The Binomial Test procedure compares the observed frequencies of the two categories of a dichotomous variable to the frequencies expected under a binomial distribution with a specified probability parameter. By default, the probability parameter for both groups is 0.5. To change the probabilities, you can enter a test proportion for the first group. The probability for the second group will be 1 minus the specified probability for the first group.

The "dichotomous" variable that it talks about means that there can only be two values for the variable. There are ways around this, though, as we will see in our examples.

Example: Do at least 2/3 of the people work 40 hours or more per week?

Use the CPSPUB-FEB2000 dataset.

The claims is that at least 2/3 of the people work 40 hours or more, but the variable has to be set up dichotomously, with only two values. We can get around that by specifying a "cut point" where everything less than or equal to the cut point is in the first group and everything more than the cut point is in the second group. The probability specified is for the first group, not the second group.

So, go to Binomial and choose the "Test Variable List" to be hours. "Define Dichotomy" as a "Cut Point" of 39 (remember, we want 40 to be in the second group). Since the "Test proportion" is for the first group, and 40+ belong to the second group, we only want 1/3 of the data to be in the <40 range. So, put in 0.333 for the test proportion.

### Two or more Proportions (Test for Independence)

Analyze : Descriptive Statistics : Crosstabs

The Crosstabs procedure forms two-way and multiway tables and provides a variety of tests and measures of association for two-way tables. The structure of the table and whether categories are ordered determine what test or measure to use.

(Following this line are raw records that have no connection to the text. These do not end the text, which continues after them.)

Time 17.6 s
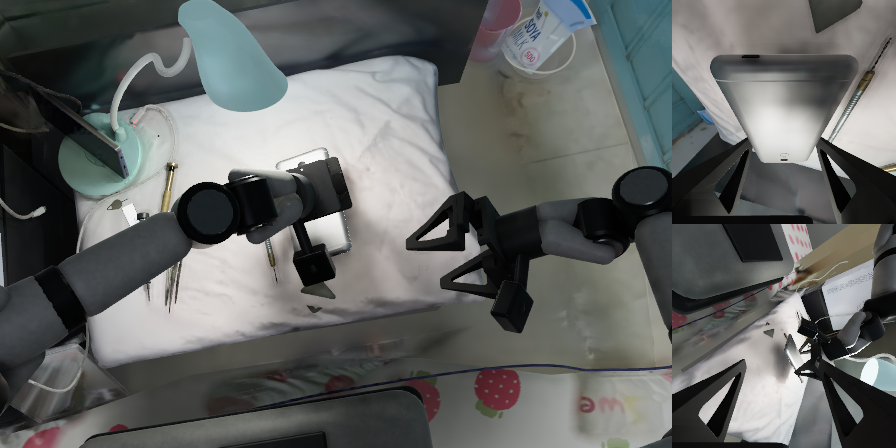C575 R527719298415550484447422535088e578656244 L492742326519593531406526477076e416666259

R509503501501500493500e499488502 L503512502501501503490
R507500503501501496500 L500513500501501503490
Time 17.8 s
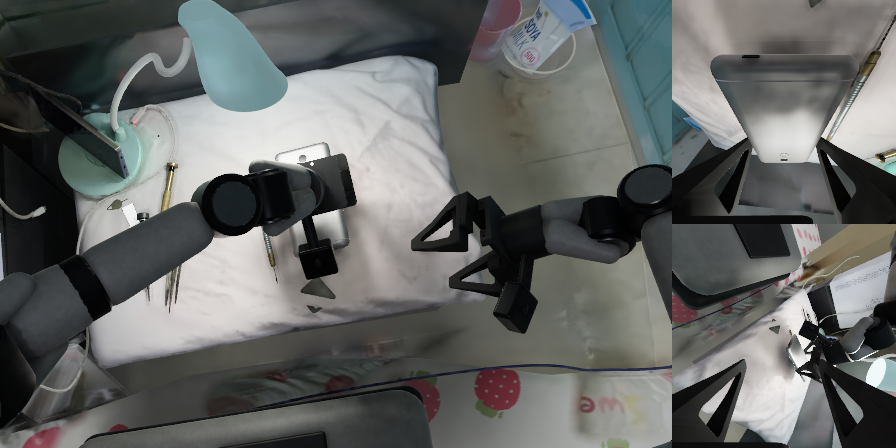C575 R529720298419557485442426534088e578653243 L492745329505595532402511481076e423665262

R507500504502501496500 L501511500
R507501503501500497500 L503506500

Example: Is the proportion of female union members the same as the proportion of male union members?

Use the CPSPUB-FEB2000 dataset.

While the textbooks describe a specific test for the comparison of two means, SPSS treats two proportions as a special case of the more generic contingency table. Asking if the proportions are the same is the same as asking if the variables union and sex are independent (that is, there is no difference).

Go to Crosstabs and select the two variables union and sex for the row and column. It doesn't matter which one is which, although if there are more than two choices, then you should make the variable with the most choices be the row variable - simply because it fits on the page better. Go into "Statistics" and turn on the chi-square tests.

### One variable, several proportions (Goodness of Fit Test)

Analyze : Nonparametric Tests : Chi-Square

The Chi-Square Test procedure tabulates a variable into categories and computes a chi-square statistic. This goodness-of-fit test compares the observed and expected frequencies in each category to test either that all categories contain the same proportion of values or that each category contains a user-specified proportion of values.

Example: Test the claim that 78% of the workers are white, 16% are black, 2% Indian, and 4% Asian.

Use the CPSPUB-FEB2000 dataset.

Go to Chi-Square and choose race as the "Test Variable". In this case, we do not want each category to have equal expected frequencies, so click on the "Expected Values: Values" box. Add 78, 16, 2, and 4. The numbers that you enter here can be percentages, expected frequencies, pretty much anything you want. What matters is that they are in the correct proportion to each other and to the order of the categories in the test variable (ie - if Black was 1 and White was 2, you would need to switch the 78 and 16). You could put in 156, 32, 4, and 8 because they have the same ratios to their total as the original percentages. If you want to see the actual percentages, choose the "Frequencies" option.